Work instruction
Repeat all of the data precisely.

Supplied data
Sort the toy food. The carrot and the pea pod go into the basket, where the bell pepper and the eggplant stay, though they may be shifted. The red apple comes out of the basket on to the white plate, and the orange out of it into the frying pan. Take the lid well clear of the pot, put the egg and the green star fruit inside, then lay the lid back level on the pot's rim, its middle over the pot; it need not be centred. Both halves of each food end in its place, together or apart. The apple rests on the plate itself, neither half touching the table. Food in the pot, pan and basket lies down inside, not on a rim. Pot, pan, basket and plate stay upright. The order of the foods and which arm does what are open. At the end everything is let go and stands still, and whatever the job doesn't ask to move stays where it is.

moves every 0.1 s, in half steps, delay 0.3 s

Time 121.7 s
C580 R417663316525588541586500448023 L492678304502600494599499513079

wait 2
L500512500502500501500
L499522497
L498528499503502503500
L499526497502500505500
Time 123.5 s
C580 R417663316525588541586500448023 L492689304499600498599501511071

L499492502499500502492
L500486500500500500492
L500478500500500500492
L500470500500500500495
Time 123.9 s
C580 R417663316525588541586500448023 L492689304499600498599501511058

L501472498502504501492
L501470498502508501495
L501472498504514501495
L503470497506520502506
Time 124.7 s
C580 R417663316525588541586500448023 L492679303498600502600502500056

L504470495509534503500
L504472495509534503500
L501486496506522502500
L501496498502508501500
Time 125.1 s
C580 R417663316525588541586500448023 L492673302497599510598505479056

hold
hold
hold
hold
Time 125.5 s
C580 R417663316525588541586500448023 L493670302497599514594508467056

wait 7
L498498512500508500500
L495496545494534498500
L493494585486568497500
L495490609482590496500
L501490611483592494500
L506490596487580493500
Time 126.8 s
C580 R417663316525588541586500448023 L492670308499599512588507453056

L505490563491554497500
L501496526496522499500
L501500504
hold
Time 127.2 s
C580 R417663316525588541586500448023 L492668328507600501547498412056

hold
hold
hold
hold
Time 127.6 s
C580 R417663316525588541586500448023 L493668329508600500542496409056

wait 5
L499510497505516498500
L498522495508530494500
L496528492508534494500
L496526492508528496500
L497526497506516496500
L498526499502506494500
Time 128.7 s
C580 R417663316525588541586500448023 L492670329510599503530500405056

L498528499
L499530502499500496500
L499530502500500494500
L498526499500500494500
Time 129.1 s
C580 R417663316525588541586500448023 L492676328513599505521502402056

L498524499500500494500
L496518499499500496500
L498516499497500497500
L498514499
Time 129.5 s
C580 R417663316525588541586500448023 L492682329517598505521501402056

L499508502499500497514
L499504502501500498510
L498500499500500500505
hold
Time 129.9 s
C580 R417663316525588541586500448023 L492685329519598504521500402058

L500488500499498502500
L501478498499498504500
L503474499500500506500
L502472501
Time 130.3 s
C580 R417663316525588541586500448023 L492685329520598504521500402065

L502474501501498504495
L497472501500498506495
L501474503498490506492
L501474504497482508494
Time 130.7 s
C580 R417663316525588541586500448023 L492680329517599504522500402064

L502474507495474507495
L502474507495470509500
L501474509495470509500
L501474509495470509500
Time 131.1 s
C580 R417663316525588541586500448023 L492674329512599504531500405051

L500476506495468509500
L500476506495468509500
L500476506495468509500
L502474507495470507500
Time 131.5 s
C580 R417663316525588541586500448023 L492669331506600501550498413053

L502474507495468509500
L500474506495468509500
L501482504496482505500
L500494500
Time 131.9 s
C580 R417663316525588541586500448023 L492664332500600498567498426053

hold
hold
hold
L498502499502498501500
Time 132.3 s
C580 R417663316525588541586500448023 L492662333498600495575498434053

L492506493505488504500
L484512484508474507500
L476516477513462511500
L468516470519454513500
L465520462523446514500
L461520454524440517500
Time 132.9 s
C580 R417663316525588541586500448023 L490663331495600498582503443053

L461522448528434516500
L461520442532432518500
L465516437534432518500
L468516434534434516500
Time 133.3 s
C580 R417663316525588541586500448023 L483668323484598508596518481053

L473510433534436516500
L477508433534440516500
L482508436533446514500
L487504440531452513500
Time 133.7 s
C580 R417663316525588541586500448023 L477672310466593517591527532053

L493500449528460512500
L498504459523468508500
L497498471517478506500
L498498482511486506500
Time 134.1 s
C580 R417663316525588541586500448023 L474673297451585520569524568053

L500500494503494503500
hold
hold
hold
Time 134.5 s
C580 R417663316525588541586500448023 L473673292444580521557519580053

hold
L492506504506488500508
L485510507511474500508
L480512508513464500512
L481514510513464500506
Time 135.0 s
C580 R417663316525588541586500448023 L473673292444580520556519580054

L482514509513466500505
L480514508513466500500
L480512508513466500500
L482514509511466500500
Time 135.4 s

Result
Sort the toy food. The carrot and the pea pod go into the basket, where the bell pepper and the eggplant stay, though they may be shifted. The red apple comes out of the basket on to the white plate, and the orange out of it into the frying pan. Take the lid well clear of the pot, put the egg and the green star fruit inside, then lay the lid back level on the pot's rim, its middle over the pot; it need not be centred. Both halves of each food end in its place, together or apart. The apple rests on the plate itself, neither half touching the table. Food in the pot, pan and basket lies down inside, not on a rim. Pot, pan, basket and plate stay upright. The order of the foods and which arm does what are open. At the end everything is let go and stands still, and whatever the job doesn't ask to move stays where it is.

moves every 0.1 s, in half steps, delay 0.3 s

Time 121.7 s
C580 R417663316525588541586500448023 L492678304502600494599499513079

wait 2
L500512500502500501500
L499522497
L498528499503502503500
L499526497502500505500
Time 123.5 s
C580 R417663316525588541586500448023 L492689304499600498599501511071

L499492502499500502492
L500486500500500500492
L500478500500500500492
L500470500500500500495
Time 123.9 s
C580 R417663316525588541586500448023 L492689304499600498599501511058

L501472498502504501492
L501470498502508501495
L501472498504514501495
L503470497506520502506
Time 124.7 s
C580 R417663316525588541586500448023 L492679303498600502600502500056

L504470495509534503500
L504472495509534503500
L501486496506522502500
L501496498502508501500
Time 125.1 s
C580 R417663316525588541586500448023 L492673302497599510598505479056

hold
hold
hold
hold
Time 125.5 s
C580 R417663316525588541586500448023 L493670302497599514594508467056

wait 7
L498498512500508500500
L495496545494534498500
L493494585486568497500
L495490609482590496500
L501490611483592494500
L506490596487580493500
Time 126.8 s
C580 R417663316525588541586500448023 L492670308499599512588507453056

L505490563491554497500
L501496526496522499500
L501500504
hold
Time 127.2 s
C580 R417663316525588541586500448023 L492668328507600501547498412056

hold
hold
hold
hold
Time 127.6 s
C580 R417663316525588541586500448023 L493668329508600500542496409056

wait 5
L499510497505516498500
L498522495508530494500
L496528492508534494500
L496526492508528496500
L497526497506516496500
L498526499502506494500
Time 128.7 s
C580 R417663316525588541586500448023 L492670329510599503530500405056

L498528499
L499530502499500496500
L499530502500500494500
L498526499500500494500
Time 129.1 s
C580 R417663316525588541586500448023 L492676328513599505521502402056

L498524499500500494500
L496518499499500496500
L498516499497500497500
L498514499
Time 129.5 s
C580 R417663316525588541586500448023 L492682329517598505521501402056

L499508502499500497514
L499504502501500498510
L498500499500500500505
hold
Time 129.9 s
C580 R417663316525588541586500448023 L492685329519598504521500402058

L500488500499498502500
L501478498499498504500
L503474499500500506500
L502472501
Time 130.3 s
C580 R417663316525588541586500448023 L492685329520598504521500402065

L502474501501498504495
L497472501500498506495
L501474503498490506492
L501474504497482508494
Time 130.7 s
C580 R417663316525588541586500448023 L492680329517599504522500402064

L502474507495474507495
L502474507495470509500
L501474509495470509500
L501474509495470509500
Time 131.1 s
C580 R417663316525588541586500448023 L492674329512599504531500405051

L500476506495468509500
L500476506495468509500
L500476506495468509500
L502474507495470507500
Time 131.5 s
C580 R417663316525588541586500448023 L492669331506600501550498413053

L502474507495468509500
L500474506495468509500
L501482504496482505500
L500494500
Time 131.9 s
C580 R417663316525588541586500448023 L492664332500600498567498426053

hold
hold
hold
L498502499502498501500
Time 132.3 s
C580 R417663316525588541586500448023 L492662333498600495575498434053

L492506493505488504500
L484512484508474507500
L476516477513462511500
L468516470519454513500
L465520462523446514500
L461520454524440517500
Time 132.9 s
C580 R417663316525588541586500448023 L490663331495600498582503443053

L461522448528434516500
L461520442532432518500
L465516437534432518500
L468516434534434516500
Time 133.3 s
C580 R417663316525588541586500448023 L483668323484598508596518481053

L473510433534436516500
L477508433534440516500
L482508436533446514500
L487504440531452513500
Time 133.7 s
C580 R417663316525588541586500448023 L477672310466593517591527532053

L493500449528460512500
L498504459523468508500
L497498471517478506500
L498498482511486506500
Time 134.1 s
C580 R417663316525588541586500448023 L474673297451585520569524568053

L500500494503494503500
hold
hold
hold
Time 134.5 s
C580 R417663316525588541586500448023 L473673292444580521557519580053

hold
L492506504506488500508
L485510507511474500508
L480512508513464500512
L481514510513464500506
Time 135.0 s
C580 R417663316525588541586500448023 L473673292444580520556519580054

L482514509513466500505
L480514508513466500500
L480512508513466500500
L482514509511466500500
Time 135.4 s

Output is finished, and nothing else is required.